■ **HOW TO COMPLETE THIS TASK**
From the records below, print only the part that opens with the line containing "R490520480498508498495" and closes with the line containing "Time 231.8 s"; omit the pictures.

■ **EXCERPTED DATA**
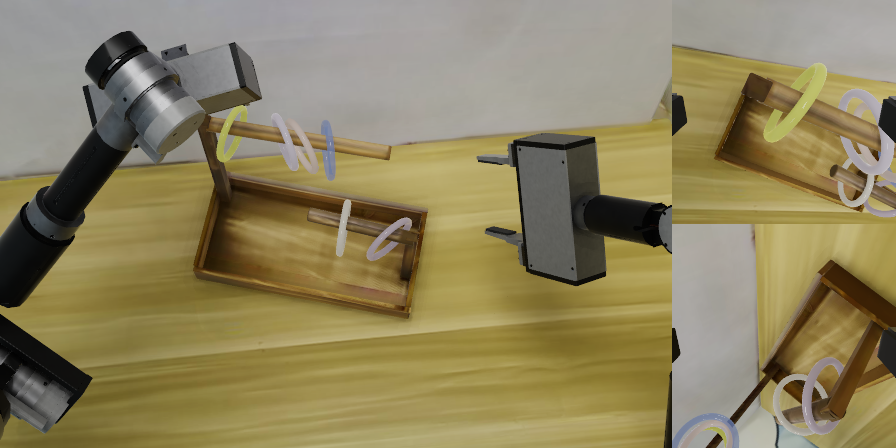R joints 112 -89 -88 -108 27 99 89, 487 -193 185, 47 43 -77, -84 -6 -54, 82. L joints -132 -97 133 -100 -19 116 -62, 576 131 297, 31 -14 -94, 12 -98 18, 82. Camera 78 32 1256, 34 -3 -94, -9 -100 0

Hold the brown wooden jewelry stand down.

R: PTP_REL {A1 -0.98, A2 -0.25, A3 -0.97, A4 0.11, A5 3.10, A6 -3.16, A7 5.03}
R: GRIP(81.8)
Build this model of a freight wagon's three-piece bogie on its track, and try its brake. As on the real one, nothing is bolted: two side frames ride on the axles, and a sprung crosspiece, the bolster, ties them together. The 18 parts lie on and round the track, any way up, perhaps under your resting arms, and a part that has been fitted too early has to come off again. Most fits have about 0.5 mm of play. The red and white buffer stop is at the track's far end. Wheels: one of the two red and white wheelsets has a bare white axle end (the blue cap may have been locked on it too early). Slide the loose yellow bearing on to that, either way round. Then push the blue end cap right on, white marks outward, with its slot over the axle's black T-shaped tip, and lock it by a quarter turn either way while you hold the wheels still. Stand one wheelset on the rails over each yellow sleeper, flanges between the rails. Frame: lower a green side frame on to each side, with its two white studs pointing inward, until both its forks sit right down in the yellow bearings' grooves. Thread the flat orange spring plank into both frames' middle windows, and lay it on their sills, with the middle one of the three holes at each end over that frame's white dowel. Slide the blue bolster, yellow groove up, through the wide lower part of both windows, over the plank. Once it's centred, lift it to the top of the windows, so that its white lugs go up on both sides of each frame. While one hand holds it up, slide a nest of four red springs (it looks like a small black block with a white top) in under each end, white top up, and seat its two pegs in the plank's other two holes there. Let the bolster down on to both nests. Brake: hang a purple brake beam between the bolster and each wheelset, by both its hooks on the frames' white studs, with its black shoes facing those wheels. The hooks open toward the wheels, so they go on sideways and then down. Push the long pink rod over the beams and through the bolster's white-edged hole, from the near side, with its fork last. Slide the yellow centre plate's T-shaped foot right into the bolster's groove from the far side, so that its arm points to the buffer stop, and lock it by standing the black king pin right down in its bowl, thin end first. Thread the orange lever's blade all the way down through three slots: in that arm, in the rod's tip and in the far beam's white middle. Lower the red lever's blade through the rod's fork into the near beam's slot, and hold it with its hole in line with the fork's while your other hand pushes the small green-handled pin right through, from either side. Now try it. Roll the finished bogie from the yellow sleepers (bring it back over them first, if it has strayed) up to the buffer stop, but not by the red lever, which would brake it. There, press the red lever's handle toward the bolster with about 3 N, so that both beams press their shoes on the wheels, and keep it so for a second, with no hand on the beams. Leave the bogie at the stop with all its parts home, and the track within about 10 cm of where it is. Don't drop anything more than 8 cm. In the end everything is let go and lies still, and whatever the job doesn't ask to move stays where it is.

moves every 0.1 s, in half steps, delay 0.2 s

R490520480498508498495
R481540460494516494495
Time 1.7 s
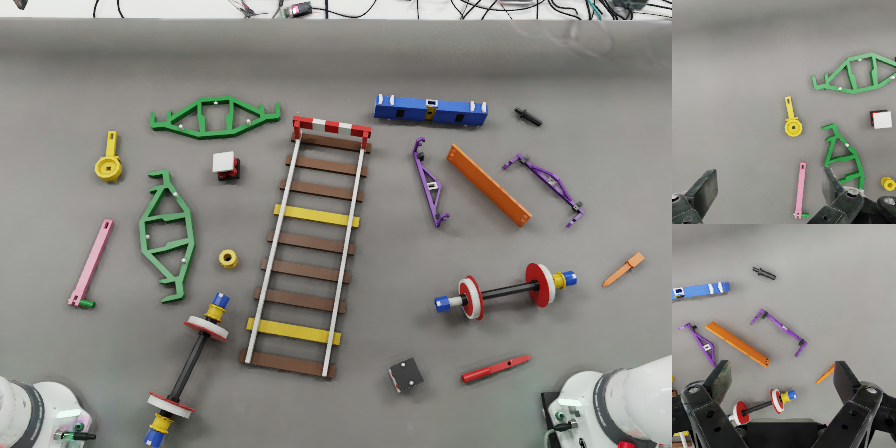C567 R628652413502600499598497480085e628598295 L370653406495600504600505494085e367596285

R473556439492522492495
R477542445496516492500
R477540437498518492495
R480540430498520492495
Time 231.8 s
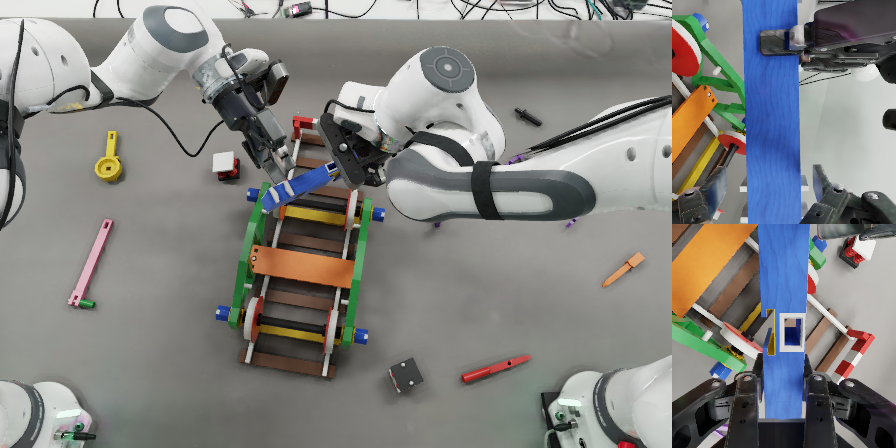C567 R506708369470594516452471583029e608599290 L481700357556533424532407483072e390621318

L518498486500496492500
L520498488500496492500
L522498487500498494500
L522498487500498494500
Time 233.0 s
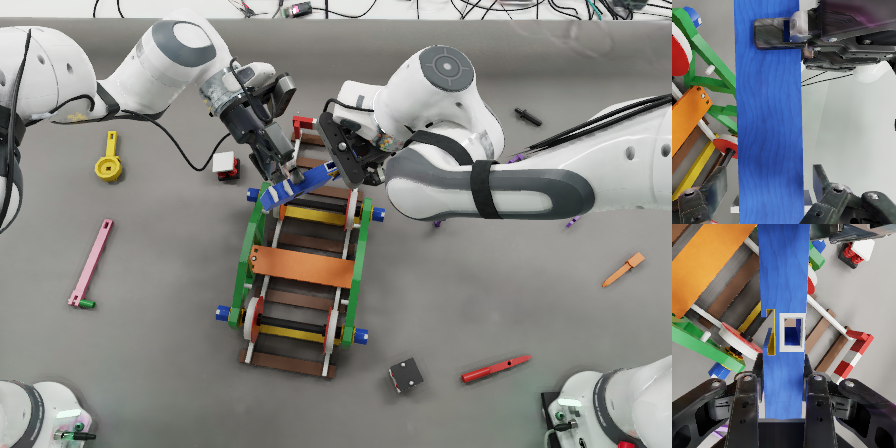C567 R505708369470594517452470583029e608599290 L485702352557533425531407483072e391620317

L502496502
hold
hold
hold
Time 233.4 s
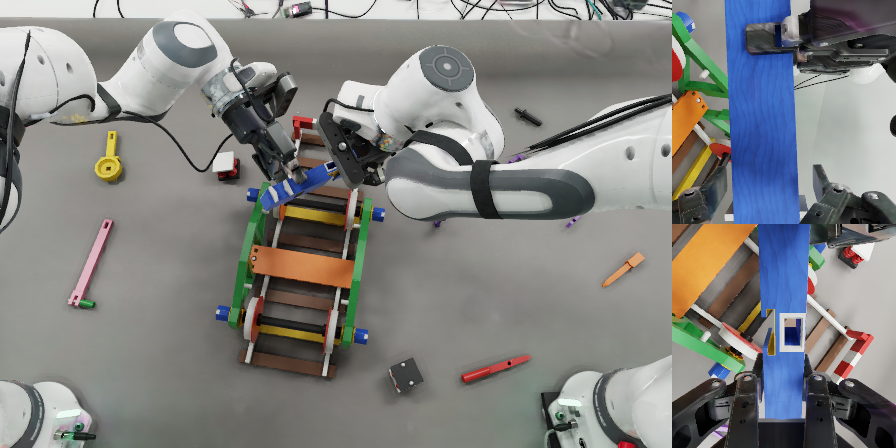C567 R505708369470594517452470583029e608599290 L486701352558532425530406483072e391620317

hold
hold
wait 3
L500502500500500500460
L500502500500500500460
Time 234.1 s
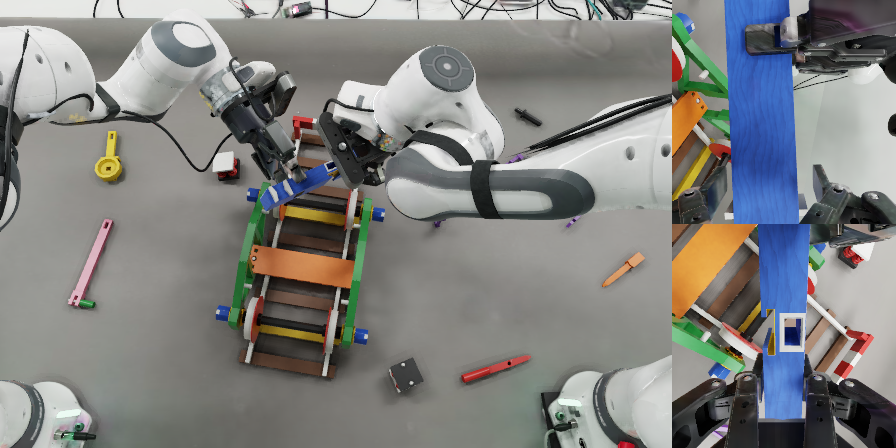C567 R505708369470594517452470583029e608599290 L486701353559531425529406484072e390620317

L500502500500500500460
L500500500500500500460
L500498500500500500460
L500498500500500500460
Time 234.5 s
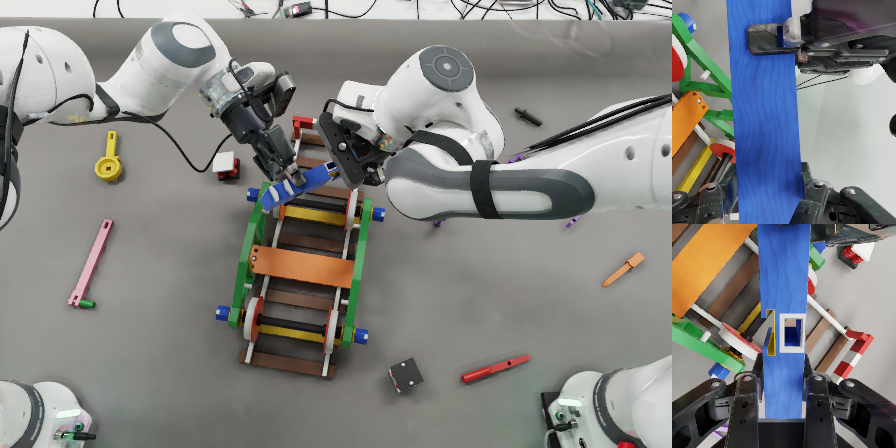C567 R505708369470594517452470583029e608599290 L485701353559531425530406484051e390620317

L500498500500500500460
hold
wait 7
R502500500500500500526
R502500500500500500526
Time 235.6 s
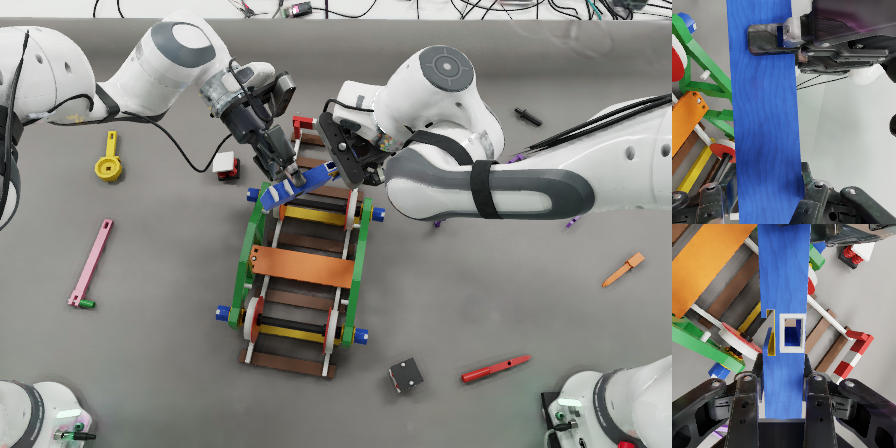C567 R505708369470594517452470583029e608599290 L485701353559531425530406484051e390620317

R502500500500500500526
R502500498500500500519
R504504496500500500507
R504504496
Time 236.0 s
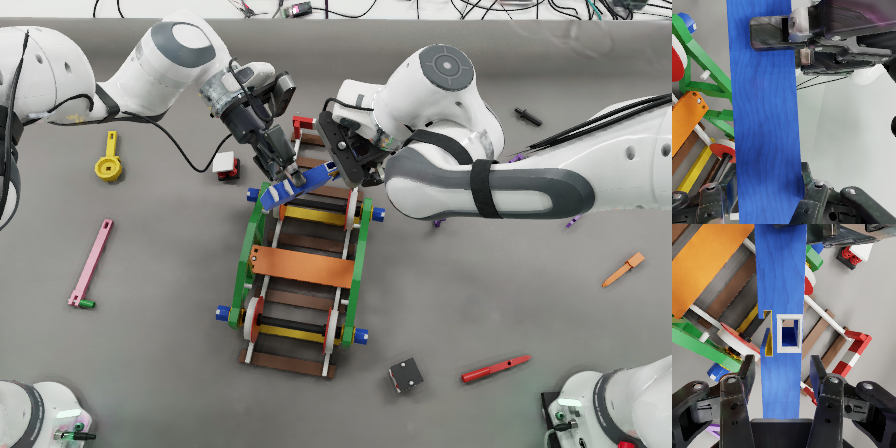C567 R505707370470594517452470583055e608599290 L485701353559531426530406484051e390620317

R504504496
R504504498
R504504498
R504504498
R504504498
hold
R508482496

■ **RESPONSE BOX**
R490520480498508498495
R481540460494516494495
Time 1.7 s
C567 R628652413502600499598497480085e628598295 L370653406495600504600505494085e367596285

R473556439492522492495
R477542445496516492500
R477540437498518492495
R480540430498520492495
Time 231.8 s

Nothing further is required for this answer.